How I agree with much of what Leah wrote here. I was expecting a far 
more rounded picture of the WW post the Battle for Hogwarts. What has 
it all been for? The pleas of the Sorting Hat for House Unity seem to 
have fallen on deaf ears. Slytherins are still the bad guys,worse 
still now, they are positively the untouchables! For all JK's 
promotion of House-elf rights, parity for non-wizard magical folk and 
acceptance of Muggle-borns/Half-bloods,there is still prejudice 
towards Slytherins. 
Instead of a pithy epilogue,there should have been a chapter, as in 
all previous books, where a feast was held to bring everyone 
together.There Harry could have stepped into DD's shoes and addressed 
the Hall; a moment to honour the fallen, to explain the purpose of 
his 'chosen lfe' and his debt to Snape. I feel to leave the ending as 
it was, Harry sloping off to eat a sandwich in the dorm, was 
shocking. It smacked of, "well, I've done my bit to save the world, 
so what?"
The 7th book was an exciting ride,an adventure, but spoiled by 
the "happy ever after".





--- In HPforGrownups at yahoogroups.com, "littleleahstill" 
<leahstill at ...> wrote:
> 
> 
> 
> Leah: 
> 
> 
> 
>SNIP.... I wouldn't expect a whoopedy-
> do 
> world after Voldemort's defeat, with all house elves liberated 
> overnight, but I would have expected some sort of abolition 
> movement.  I would have expected some evidence of a change in 
> mindset. SNIP
> 
> And then there's the whole Slytherin problem. From Hagrid in book 
> one onwards, Slytherin has been the despised, the evil house; it's 
> been reinforced in every book. Even in DH, DD doesn't say, "You've 
> been a brave chap,Severus, there must be good in Slytherin", 
> it's "we sort too soon", ie. you should have been a Gryffindor, 
mate 
> (and Pettigrew presumably in Slytherin).  As others have pointed 
> out, no Slytherin student is named as fighting with Harry.  If 
> Slytherin is indeed so corrupt and hopeless, why does it still 
> exist? Or why hasn't it been renamed Snape House and reformed?  
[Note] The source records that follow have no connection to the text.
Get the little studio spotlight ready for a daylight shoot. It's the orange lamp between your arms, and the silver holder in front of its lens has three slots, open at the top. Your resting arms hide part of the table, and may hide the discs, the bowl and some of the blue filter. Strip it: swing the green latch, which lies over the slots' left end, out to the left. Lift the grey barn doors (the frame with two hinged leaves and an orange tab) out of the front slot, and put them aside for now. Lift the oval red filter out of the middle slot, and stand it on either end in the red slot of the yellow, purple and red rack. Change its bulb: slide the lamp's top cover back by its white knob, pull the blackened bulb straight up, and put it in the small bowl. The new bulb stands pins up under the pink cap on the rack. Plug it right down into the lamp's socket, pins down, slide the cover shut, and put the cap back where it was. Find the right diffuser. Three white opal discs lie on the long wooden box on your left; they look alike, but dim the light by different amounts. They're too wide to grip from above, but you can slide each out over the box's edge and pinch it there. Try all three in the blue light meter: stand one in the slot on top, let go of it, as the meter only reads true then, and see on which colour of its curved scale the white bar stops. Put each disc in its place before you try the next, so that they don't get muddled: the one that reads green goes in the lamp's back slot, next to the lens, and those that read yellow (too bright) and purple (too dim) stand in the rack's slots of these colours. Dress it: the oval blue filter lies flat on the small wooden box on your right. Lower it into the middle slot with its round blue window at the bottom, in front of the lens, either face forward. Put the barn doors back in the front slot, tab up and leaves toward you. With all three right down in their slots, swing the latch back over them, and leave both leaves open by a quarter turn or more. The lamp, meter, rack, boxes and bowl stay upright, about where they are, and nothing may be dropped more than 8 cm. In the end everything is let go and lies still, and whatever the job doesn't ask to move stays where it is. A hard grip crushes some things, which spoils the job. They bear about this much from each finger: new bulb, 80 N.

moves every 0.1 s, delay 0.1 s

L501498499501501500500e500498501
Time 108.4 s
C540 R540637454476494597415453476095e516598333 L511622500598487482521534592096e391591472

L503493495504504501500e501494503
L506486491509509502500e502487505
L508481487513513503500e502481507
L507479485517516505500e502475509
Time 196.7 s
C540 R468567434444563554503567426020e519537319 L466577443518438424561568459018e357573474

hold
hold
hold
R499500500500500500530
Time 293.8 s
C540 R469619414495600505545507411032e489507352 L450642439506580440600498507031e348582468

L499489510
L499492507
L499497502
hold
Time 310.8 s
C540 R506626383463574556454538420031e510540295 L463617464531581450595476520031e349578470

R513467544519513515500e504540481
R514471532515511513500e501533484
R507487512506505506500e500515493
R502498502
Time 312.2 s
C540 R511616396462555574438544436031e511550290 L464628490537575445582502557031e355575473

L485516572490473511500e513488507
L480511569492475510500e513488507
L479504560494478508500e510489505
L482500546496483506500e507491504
> We're talking about changing a school system here, not the world.  
> Harry's behaviour in the epilogue is totally inconsistent.  He 
> whispers to Albus Severus that it won't matter to the Potters if 
> their son is in Slytherin. But if Slytherin is what it seems to be, 
> it should matter.  On the other hand, if Harry believes that 
Snape's 
> life and death make Slytherin worthy of equal treatment, then why 
> does he whisper this, and not shout it out? Why has he allowed one 
> son to taunt the other all summer with the threat of being in 
> Slytherin, without apparently doing anything to stop him? 
> 
> If the septology had just been about the defeat of Voldemort, the 
> mythic overcoming of good by evil, I wouldn't mind.  This would be 
> as you say, an individual victory and the world goes on unchanged.  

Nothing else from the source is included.